3d) pal follow-up (optional)
If a pal finding is ambiguous or unclear, the main agent MAY use pal's follow-up interaction capability to clarify before presenting to the user.
Step 4: Index Findings
Index any P0/P1 findings that suggest a systemic or structural pattern (not isolated typos or one-off mistakes) as kk:review-findings. Index on first encounter — recurrence detection happens on the search side in future reviews.
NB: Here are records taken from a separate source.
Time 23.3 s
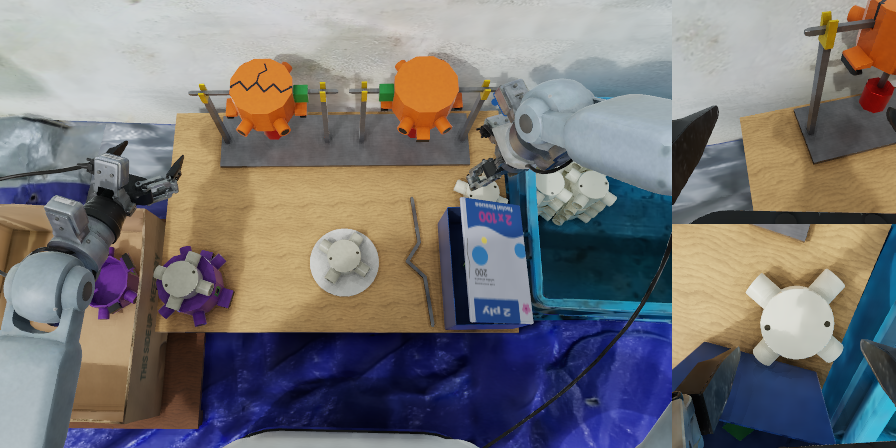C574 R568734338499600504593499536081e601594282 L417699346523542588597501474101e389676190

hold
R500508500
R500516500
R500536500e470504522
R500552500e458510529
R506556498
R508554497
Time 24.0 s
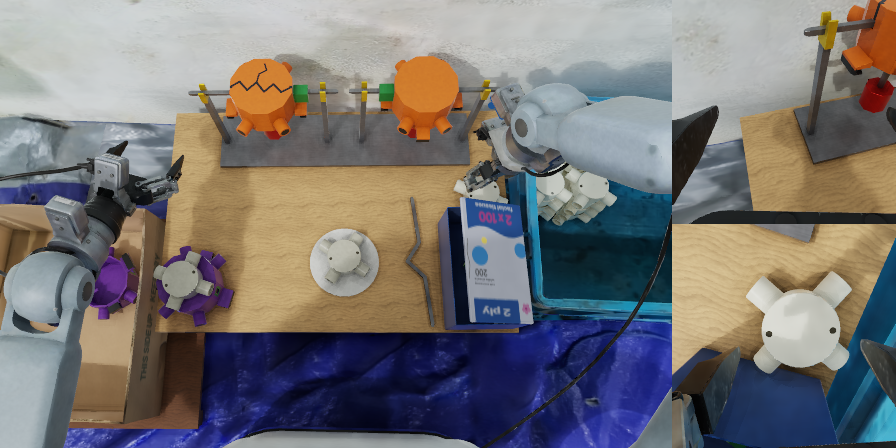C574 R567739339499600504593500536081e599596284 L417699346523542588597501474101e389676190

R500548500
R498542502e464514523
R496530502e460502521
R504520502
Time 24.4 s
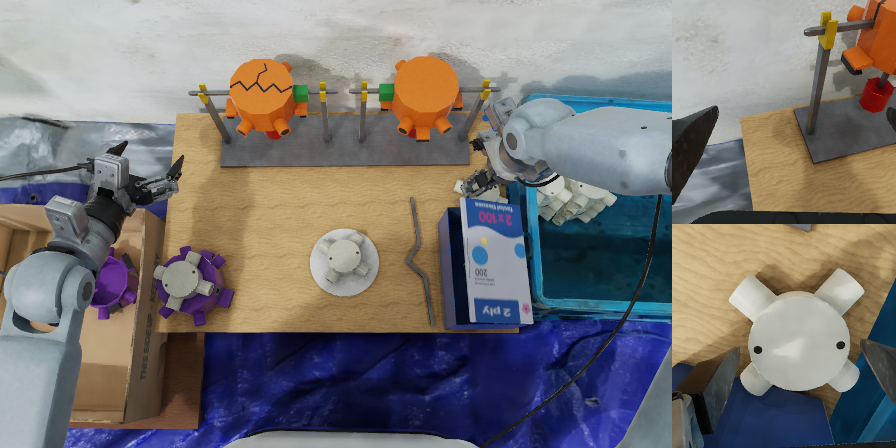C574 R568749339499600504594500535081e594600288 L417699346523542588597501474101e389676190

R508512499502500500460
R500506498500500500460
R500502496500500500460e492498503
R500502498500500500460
This applies to findings from any source — corroborated, single-reviewer, or author-sourced.
- If no P0/P1 systemic findings exist, explicitly note "No findings to index" and move on.
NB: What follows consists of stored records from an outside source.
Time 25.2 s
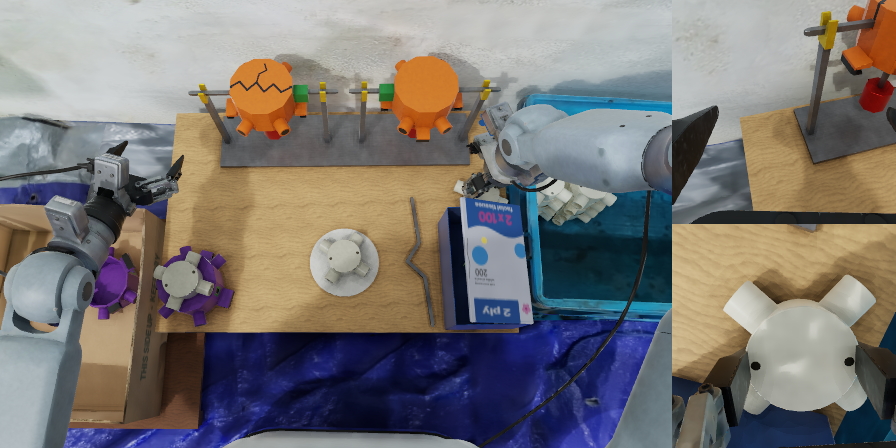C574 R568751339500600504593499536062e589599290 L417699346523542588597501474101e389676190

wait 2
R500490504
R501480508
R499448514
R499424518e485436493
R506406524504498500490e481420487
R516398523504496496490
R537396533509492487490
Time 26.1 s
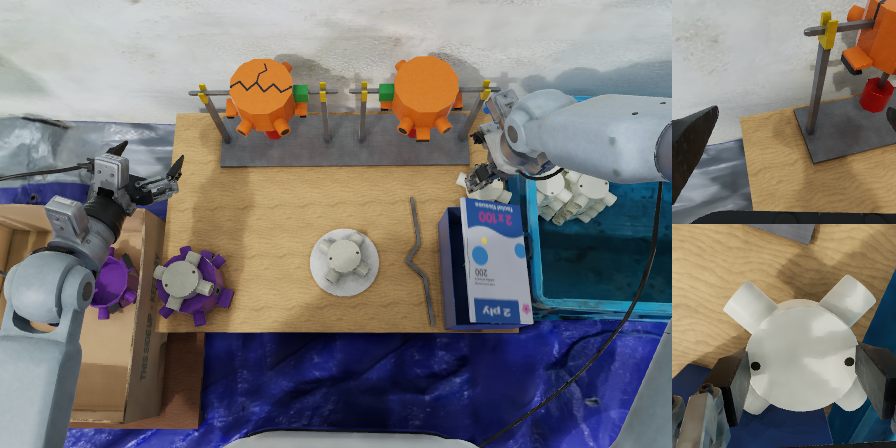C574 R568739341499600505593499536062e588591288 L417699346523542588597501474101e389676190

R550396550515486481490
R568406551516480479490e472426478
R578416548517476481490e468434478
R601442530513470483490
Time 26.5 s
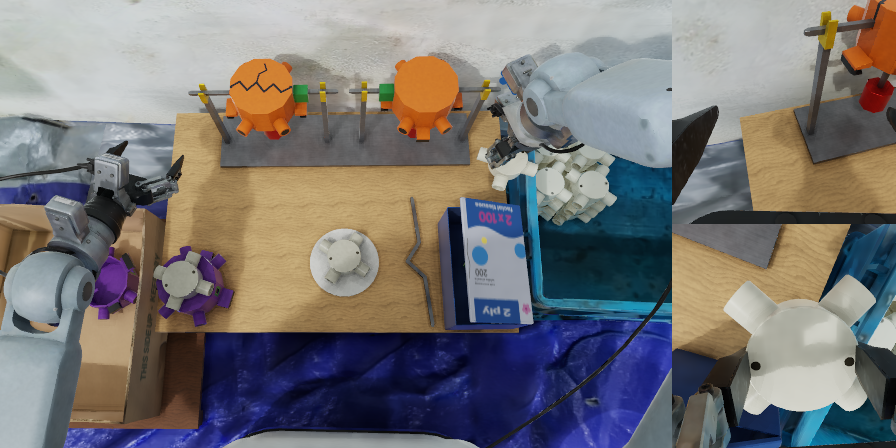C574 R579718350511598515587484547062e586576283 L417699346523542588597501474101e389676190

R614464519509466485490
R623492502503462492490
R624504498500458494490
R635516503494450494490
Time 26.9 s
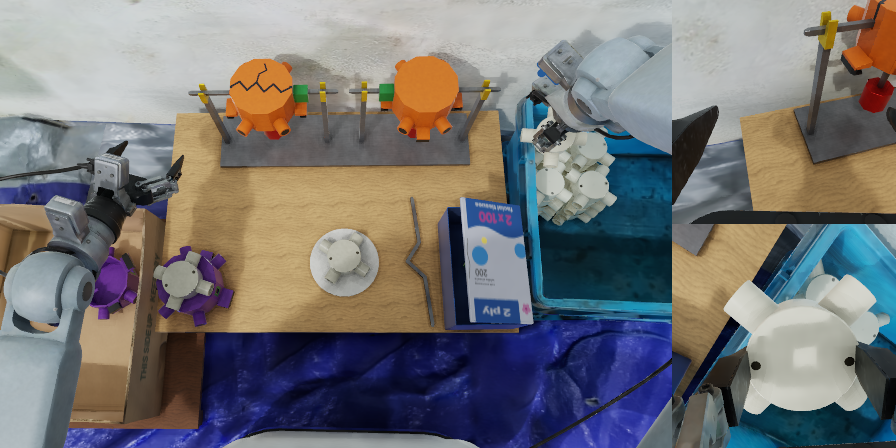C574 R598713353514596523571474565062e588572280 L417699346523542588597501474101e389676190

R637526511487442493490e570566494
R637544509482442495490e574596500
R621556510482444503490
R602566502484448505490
- This step is mandatory — do not skip it even if the review found no issues.
Step 5: Present Report
Use this report template, organized by agreement level:
## Review Summary (Isolated Mode)
**Reviewers**: code-reviewer (Claude sub-agent), pal codereview ([model name])
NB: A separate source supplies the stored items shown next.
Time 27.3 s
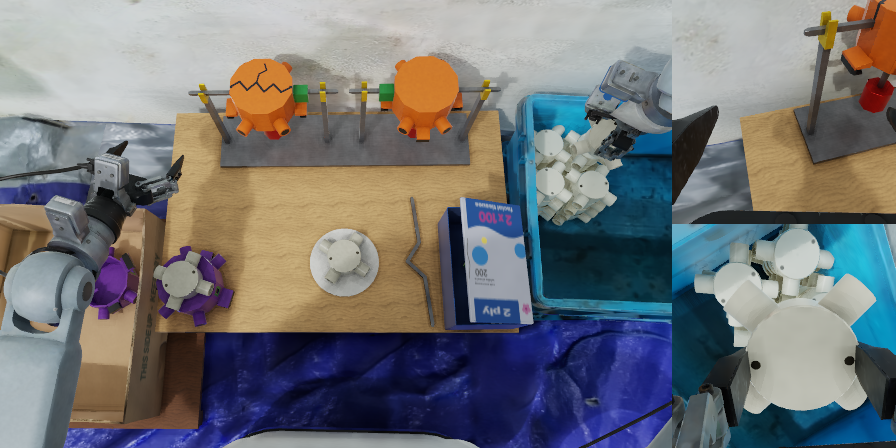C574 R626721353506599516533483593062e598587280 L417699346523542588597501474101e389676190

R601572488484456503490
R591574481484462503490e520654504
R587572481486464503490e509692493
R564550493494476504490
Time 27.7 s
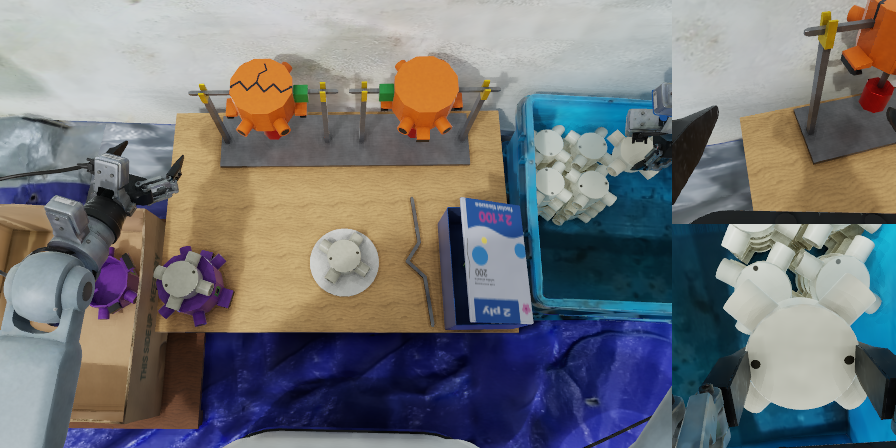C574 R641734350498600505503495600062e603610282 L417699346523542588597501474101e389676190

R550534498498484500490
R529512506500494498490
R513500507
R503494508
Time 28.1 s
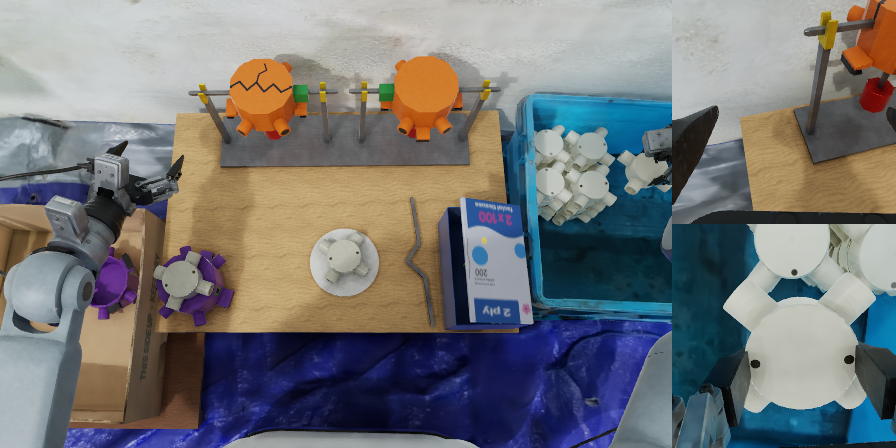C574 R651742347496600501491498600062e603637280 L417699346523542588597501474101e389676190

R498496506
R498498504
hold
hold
**Files reviewed**: X files, Y lines changed
---
### Corroborated Findings
(Both reviewers flagged — highest signal)
- **[file:line]** Brief title ⟨corroborated⟩
- Profile: {profile_name} · Checklist: {checklist_filename}
- Triggered by: {signal_type} — {signal_description}
- code-reviewer: [severity] — [description]
- pal: [description in native format]
- Author context: [optional annotation]
### Code Reviewer Findings
(code-reviewer sub-agent only — P0-P3 format)
- **[file:line]** Brief title
- Profile: {profile_name} · Checklist: {checklist_filename}
- Triggered by: {signal_type} — {signal_description}
- Severity: P[0-3] | Confidence: [X]%
- [description and suggested fix]
- Author context: [optional annotation]
### External Review Findings
(pal codereview — native format)
- [pal output presented in its native format]
- Profile: {profile_name} · Checklist: {checklist_filename}
- Triggered by: {signal_type} — {signal_description}
- Author context: [optional annotation]
### Author-Sourced Findings
(Main agent observations during annotation — weight accordingly)
- **[file:line]** Brief title ⟨author-sourced⟩
- Profile: generic · Checklist: —
- Triggered by: —
- [description]
Section rules:
- Omit any section that has no findings (e.g., if no corroborated findings, skip that section).
- If a reviewer failed and only one reviewer's findings are present, note the failure at the top and present the available findings under the appropriate section.
Next steps
After presenting the report, ask the user how to proceed:
---
## Next Steps
I found X issues (corroborated: ..., code-reviewer: ..., pal: ..., author-sourced: ...).
**How would you like to proceed?**
1. **Fix all** — I'll implement all suggested fixes
2. **Fix corroborated + high severity** — Address corroborated findings and P0/P1 issues
3. **Fix specific items** — Tell me which issues to fix
4. **No changes** — Review complete, no implementation needed
Please choose an option or provide specific instructions.
Important: Do NOT implement any changes until the user explicitly confirms. This is a review-first workflow.
Step 6: Verify Outputs
Before declaring the review complete, check each item in the Required Outputs section of SKILL.md:
- Review report presented to user
- P0/P1 systemic findings indexed as
kk:review-findings(or explicitly noted "No findings to index") - Next steps confirmation from user
If any item is unchecked, go back and complete it before proceeding.